On some platforms it might not be desirable to resort to floating point arithmetic. One might use __int128_t instead. Or there is a more involved trick of converting to the "least common multiple" of the input and the native duration before doing the comparison. That conversion will only involve division (not multiplication) and so can't overflow. However it will not always give accurate answers for two values that are nearly equal. But it should work well enough for this use case.

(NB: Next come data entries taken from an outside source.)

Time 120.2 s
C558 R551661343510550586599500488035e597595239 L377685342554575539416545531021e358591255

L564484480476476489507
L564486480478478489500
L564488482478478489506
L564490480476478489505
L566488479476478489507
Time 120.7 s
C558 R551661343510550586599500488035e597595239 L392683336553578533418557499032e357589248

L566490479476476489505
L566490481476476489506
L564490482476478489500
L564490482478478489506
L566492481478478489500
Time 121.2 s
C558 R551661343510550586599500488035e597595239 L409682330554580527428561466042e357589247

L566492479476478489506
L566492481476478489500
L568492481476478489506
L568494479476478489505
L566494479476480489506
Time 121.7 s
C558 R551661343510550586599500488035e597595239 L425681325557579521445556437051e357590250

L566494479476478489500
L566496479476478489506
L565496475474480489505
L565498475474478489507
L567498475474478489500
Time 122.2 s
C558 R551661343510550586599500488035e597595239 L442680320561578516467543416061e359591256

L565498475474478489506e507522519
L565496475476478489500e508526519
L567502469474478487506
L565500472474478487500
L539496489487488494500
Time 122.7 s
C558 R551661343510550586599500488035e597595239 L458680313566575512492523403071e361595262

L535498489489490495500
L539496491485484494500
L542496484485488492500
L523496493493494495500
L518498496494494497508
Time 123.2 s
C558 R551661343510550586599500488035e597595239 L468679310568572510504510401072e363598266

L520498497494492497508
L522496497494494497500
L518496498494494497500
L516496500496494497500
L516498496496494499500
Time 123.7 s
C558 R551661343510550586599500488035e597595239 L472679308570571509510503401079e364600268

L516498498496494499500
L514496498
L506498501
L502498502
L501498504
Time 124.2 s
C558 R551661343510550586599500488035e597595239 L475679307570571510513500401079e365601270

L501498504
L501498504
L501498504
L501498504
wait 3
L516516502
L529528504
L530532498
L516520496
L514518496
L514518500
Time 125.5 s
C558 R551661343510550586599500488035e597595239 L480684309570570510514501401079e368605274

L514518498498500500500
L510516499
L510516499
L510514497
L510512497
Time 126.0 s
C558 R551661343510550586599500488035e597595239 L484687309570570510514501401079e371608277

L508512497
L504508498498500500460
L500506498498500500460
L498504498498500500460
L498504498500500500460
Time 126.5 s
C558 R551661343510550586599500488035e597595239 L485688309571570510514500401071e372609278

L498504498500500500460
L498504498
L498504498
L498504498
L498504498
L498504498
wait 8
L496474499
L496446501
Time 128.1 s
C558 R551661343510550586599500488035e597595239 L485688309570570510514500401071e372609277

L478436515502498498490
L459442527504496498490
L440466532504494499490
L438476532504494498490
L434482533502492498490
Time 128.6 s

For those interested in the latter (lcm) strategy, here is how to compute that type:

namespace detail
{

template <class Duration0, class ...Durations>
struct lcm_type;

template <class Duration>
struct lcm_type<Duration>
{
    using type = Duration;
};

template <class Duration1, class Duration2>
struct lcm_type<Duration1, Duration2>
{
    template <class D>
    using invert = std::chrono::duration
                   <
                       typename D::rep,
                       std::ratio_divide<std::ratio<1>, typename D::period>
                   >;

    using type = invert<typename std::common_type<invert<Duration1>,
                                                  invert<Duration2>>::type>;
};

template <class Duration0, class Duration1, class Duration2, class ...Durations>
struct lcm_type<Duration0, Duration1, Duration2, Durations...>
{
    using type = typename lcm_type<
                     typename lcm_type<Duration0, Duration1>::type,
                     Duration2, Durations...>::type;
};

}  // namespace detail

One can think of lcm_type<duration1, duration2> as the opposite of common_type<duration1, duration2>. The former finds a duration which the conversion to only divides. The latter finds a duration which the conversion to only multiplies.